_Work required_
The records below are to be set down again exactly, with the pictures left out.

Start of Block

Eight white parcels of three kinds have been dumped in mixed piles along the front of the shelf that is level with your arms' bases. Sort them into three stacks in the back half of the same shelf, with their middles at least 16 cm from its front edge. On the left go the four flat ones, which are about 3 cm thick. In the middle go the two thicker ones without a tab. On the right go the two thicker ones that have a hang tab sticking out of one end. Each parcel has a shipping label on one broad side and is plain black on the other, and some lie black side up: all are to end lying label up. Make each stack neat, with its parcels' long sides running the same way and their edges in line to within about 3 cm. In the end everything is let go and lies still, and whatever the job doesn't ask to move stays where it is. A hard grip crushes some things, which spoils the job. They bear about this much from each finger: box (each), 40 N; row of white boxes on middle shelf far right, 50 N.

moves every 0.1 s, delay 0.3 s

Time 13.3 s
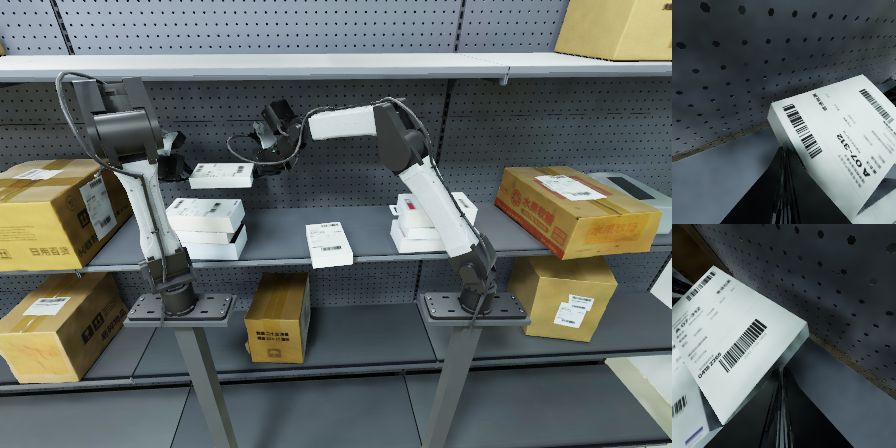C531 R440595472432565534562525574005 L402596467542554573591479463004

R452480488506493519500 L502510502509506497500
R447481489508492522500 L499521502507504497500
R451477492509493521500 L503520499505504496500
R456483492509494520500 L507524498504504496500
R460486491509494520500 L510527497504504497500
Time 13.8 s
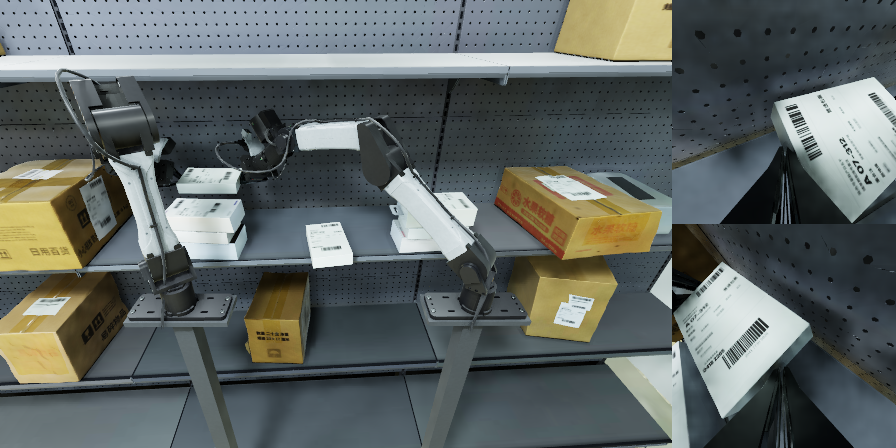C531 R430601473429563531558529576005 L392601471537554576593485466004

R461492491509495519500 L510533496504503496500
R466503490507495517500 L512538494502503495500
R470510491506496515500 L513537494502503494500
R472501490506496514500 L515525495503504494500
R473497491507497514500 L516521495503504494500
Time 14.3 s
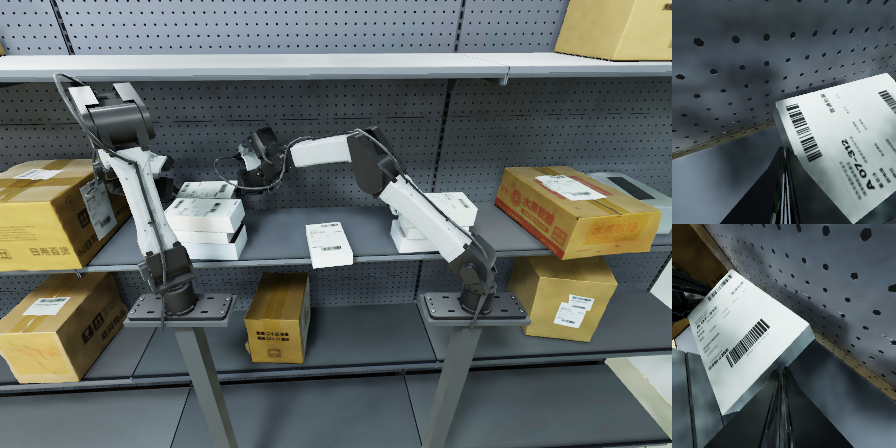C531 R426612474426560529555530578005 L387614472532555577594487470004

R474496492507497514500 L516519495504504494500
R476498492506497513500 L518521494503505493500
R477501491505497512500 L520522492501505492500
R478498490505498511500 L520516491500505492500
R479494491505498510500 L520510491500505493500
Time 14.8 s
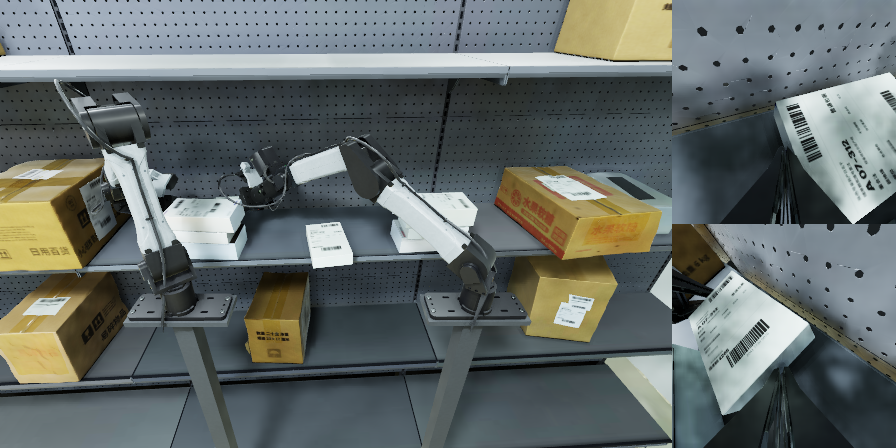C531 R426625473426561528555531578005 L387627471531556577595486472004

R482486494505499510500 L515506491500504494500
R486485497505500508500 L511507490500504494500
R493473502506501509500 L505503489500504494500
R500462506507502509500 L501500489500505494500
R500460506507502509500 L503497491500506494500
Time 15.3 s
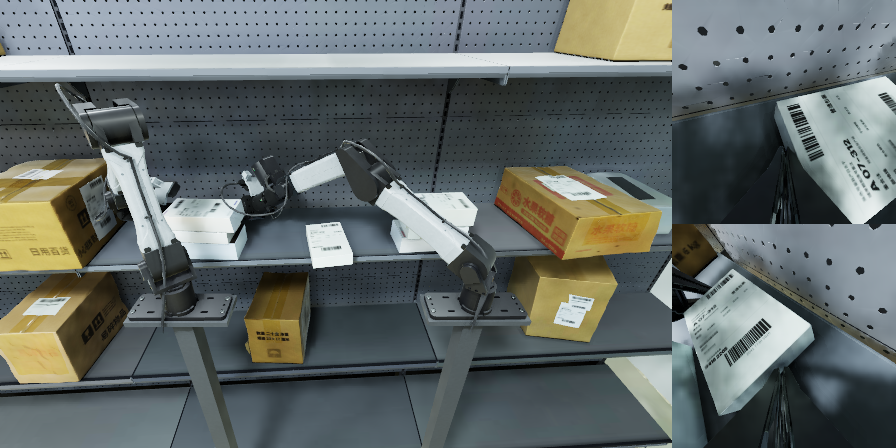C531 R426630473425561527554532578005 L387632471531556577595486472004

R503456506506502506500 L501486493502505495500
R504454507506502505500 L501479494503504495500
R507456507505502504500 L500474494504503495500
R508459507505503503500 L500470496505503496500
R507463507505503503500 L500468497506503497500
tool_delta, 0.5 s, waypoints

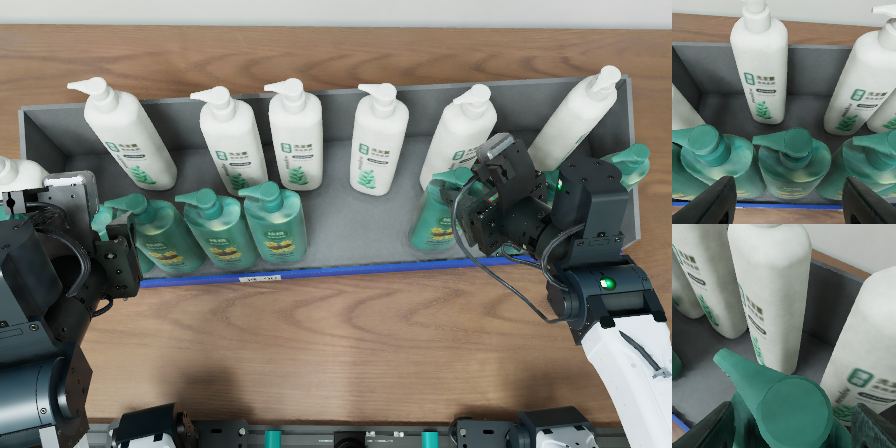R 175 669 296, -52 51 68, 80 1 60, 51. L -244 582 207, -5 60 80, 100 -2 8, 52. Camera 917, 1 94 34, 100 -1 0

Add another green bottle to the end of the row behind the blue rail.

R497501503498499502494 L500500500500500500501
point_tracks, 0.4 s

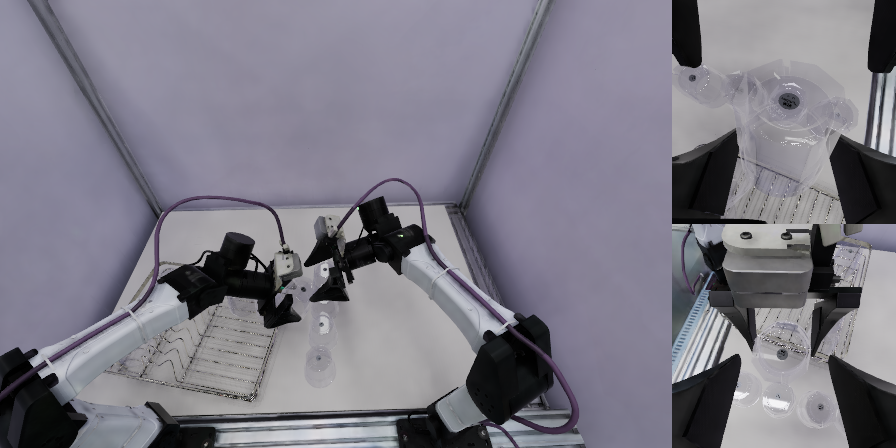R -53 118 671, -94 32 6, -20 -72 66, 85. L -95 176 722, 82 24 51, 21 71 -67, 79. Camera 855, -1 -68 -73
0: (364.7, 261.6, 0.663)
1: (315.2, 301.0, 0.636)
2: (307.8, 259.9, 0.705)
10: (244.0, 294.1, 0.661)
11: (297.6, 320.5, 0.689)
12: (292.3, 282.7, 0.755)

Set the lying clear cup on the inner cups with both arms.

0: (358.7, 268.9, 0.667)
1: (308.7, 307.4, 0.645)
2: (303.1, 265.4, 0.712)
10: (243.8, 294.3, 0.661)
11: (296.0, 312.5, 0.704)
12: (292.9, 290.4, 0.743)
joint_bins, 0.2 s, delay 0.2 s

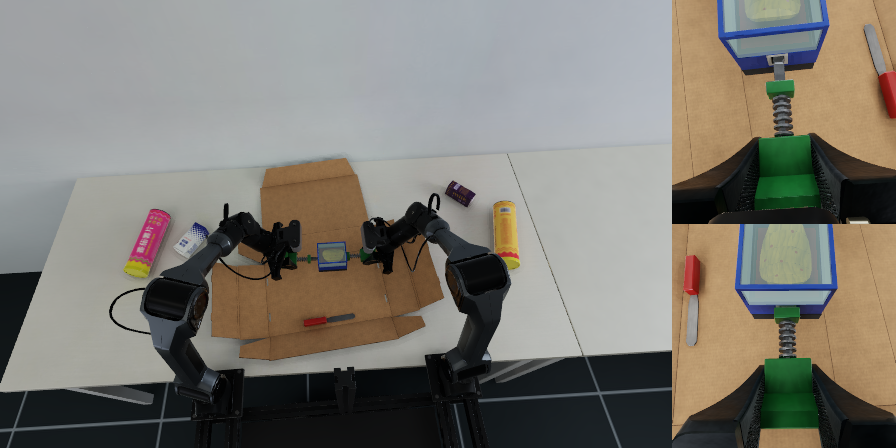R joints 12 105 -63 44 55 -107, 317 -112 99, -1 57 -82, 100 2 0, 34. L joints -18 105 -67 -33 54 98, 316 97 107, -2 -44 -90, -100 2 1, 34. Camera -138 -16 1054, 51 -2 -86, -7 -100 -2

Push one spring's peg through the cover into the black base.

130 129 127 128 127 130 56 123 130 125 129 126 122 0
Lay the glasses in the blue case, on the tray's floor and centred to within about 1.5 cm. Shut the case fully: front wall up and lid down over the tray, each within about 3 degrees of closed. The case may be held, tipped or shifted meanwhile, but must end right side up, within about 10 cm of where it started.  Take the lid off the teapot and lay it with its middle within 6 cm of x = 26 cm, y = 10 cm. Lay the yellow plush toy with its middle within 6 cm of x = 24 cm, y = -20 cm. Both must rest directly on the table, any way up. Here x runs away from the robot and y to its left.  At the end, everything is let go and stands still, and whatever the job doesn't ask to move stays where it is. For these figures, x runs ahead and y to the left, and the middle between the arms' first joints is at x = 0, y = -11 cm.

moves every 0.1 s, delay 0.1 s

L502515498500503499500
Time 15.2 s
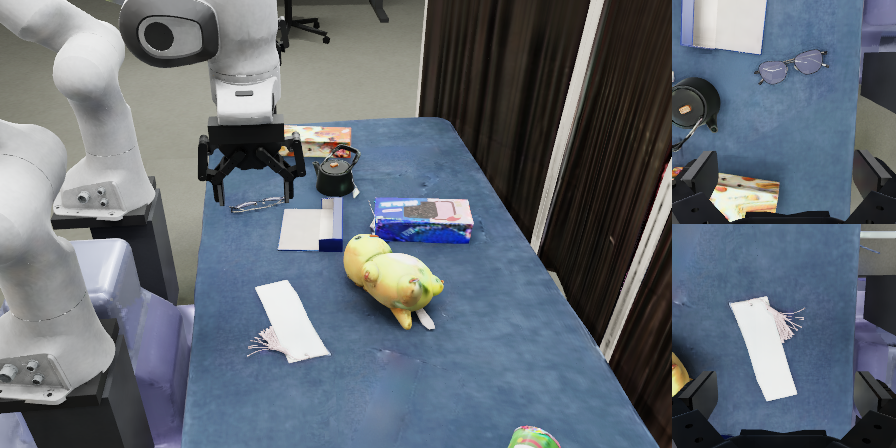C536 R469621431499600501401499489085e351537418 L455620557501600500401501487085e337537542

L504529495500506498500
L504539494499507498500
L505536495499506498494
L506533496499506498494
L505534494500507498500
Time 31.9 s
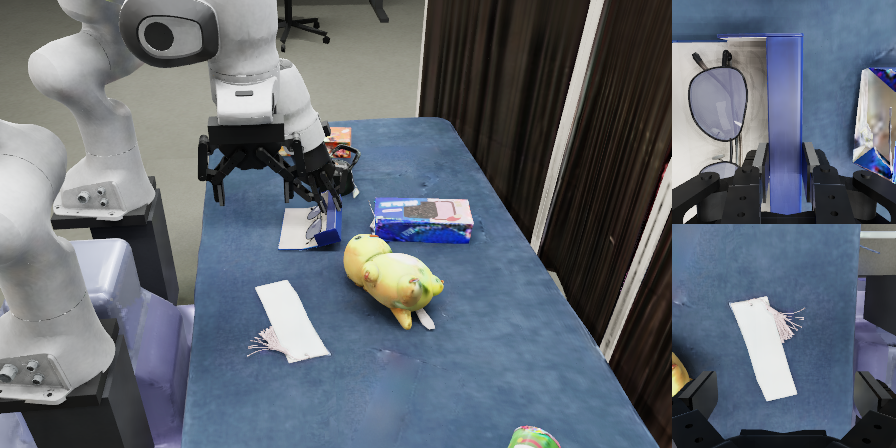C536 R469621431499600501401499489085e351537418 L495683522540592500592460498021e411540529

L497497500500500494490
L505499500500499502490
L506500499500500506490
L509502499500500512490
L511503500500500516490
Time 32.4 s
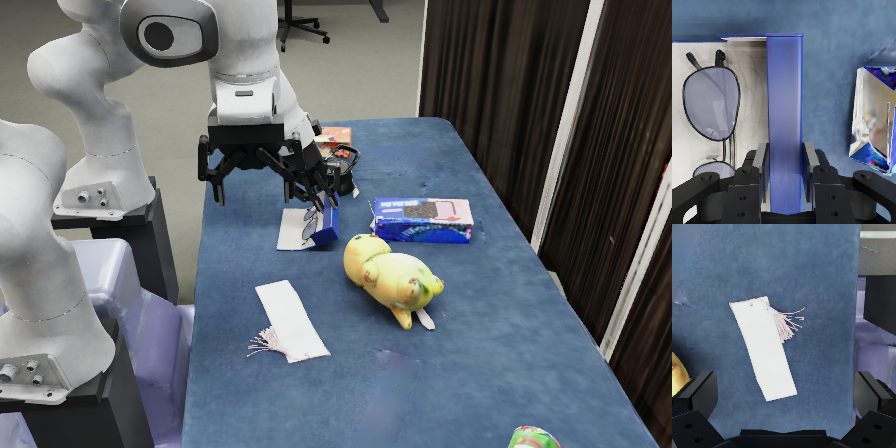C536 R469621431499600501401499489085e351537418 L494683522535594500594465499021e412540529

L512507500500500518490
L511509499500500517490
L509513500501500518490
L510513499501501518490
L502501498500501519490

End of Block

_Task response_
Eight white parcels of three kinds have been dumped in mixed piles along the front of the shelf that is level with your arms' bases. Sort them into three stacks in the back half of the same shelf, with their middles at least 16 cm from its front edge. On the left go the four flat ones, which are about 3 cm thick. In the middle go the two thicker ones without a tab. On the right go the two thicker ones that have a hang tab sticking out of one end. Each parcel has a shipping label on one broad side and is plain black on the other, and some lie black side up: all are to end lying label up. Make each stack neat, with its parcels' long sides running the same way and their edges in line to within about 3 cm. In the end everything is let go and lies still, and whatever the job doesn't ask to move stays where it is. A hard grip crushes some things, which spoils the job. They bear about this much from each finger: box (each), 40 N; row of white boxes on middle shelf far right, 50 N.

moves every 0.1 s, delay 0.3 s

Time 13.3 s
C531 R440595472432565534562525574005 L402596467542554573591479463004

R452480488506493519500 L502510502509506497500
R447481489508492522500 L499521502507504497500
R451477492509493521500 L503520499505504496500
R456483492509494520500 L507524498504504496500
R460486491509494520500 L510527497504504497500
Time 13.8 s
C531 R430601473429563531558529576005 L392601471537554576593485466004

R461492491509495519500 L510533496504503496500
R466503490507495517500 L512538494502503495500
R470510491506496515500 L513537494502503494500
R472501490506496514500 L515525495503504494500
R473497491507497514500 L516521495503504494500
Time 14.3 s
C531 R426612474426560529555530578005 L387614472532555577594487470004

R474496492507497514500 L516519495504504494500
R476498492506497513500 L518521494503505493500
R477501491505497512500 L520522492501505492500
R478498490505498511500 L520516491500505492500
R479494491505498510500 L520510491500505493500
Time 14.8 s
C531 R426625473426561528555531578005 L387627471531556577595486472004

R482486494505499510500 L515506491500504494500
R486485497505500508500 L511507490500504494500
R493473502506501509500 L505503489500504494500
R500462506507502509500 L501500489500505494500
R500460506507502509500 L503497491500506494500
Time 15.3 s
C531 R426630473425561527554532578005 L387632471531556577595486472004

R503456506506502506500 L501486493502505495500
R504454507506502505500 L501479494503504495500
R507456507505502504500 L500474494504503495500
R508459507505503503500 L500470496505503496500
R507463507505503503500 L500468497506503497500
tool_delta, 0.5 s, waypoints

R 175 669 296, -52 51 68, 80 1 60, 51. L -244 582 207, -5 60 80, 100 -2 8, 52. Camera 917, 1 94 34, 100 -1 0

Add another green bottle to the end of the row behind the blue rail.

R497501503498499502494 L500500500500500500501
point_tracks, 0.4 s

R -53 118 671, -94 32 6, -20 -72 66, 85. L -95 176 722, 82 24 51, 21 71 -67, 79. Camera 855, -1 -68 -73
0: (364.7, 261.6, 0.663)
1: (315.2, 301.0, 0.636)
2: (307.8, 259.9, 0.705)
10: (244.0, 294.1, 0.661)
11: (297.6, 320.5, 0.689)
12: (292.3, 282.7, 0.755)

Set the lying clear cup on the inner cups with both arms.

0: (358.7, 268.9, 0.667)
1: (308.7, 307.4, 0.645)
2: (303.1, 265.4, 0.712)
10: (243.8, 294.3, 0.661)
11: (296.0, 312.5, 0.704)
12: (292.9, 290.4, 0.743)
joint_bins, 0.2 s, delay 0.2 s

R joints 12 105 -63 44 55 -107, 317 -112 99, -1 57 -82, 100 2 0, 34. L joints -18 105 -67 -33 54 98, 316 97 107, -2 -44 -90, -100 2 1, 34. Camera -138 -16 1054, 51 -2 -86, -7 -100 -2

Push one spring's peg through the cover into the black base.

130 129 127 128 127 130 56 123 130 125 129 126 122 0
Lay the glasses in the blue case, on the tray's floor and centred to within about 1.5 cm. Shut the case fully: front wall up and lid down over the tray, each within about 3 degrees of closed. The case may be held, tipped or shifted meanwhile, but must end right side up, within about 10 cm of where it started.  Take the lid off the teapot and lay it with its middle within 6 cm of x = 26 cm, y = 10 cm. Lay the yellow plush toy with its middle within 6 cm of x = 24 cm, y = -20 cm. Both must rest directly on the table, any way up. Here x runs away from the robot and y to its left.  At the end, everything is let go and stands still, and whatever the job doesn't ask to move stays where it is. For these figures, x runs ahead and y to the left, and the middle between the arms' first joints is at x = 0, y = -11 cm.

moves every 0.1 s, delay 0.1 s

L502515498500503499500
Time 15.2 s
C536 R469621431499600501401499489085e351537418 L455620557501600500401501487085e337537542

L504529495500506498500
L504539494499507498500
L505536495499506498494
L506533496499506498494
L505534494500507498500
Time 31.9 s
C536 R469621431499600501401499489085e351537418 L495683522540592500592460498021e411540529

L497497500500500494490
L505499500500499502490
L506500499500500506490
L509502499500500512490
L511503500500500516490
Time 32.4 s
C536 R469621431499600501401499489085e351537418 L494683522535594500594465499021e412540529

L512507500500500518490
L511509499500500517490
L509513500501500518490
L510513499501501518490
L502501498500501519490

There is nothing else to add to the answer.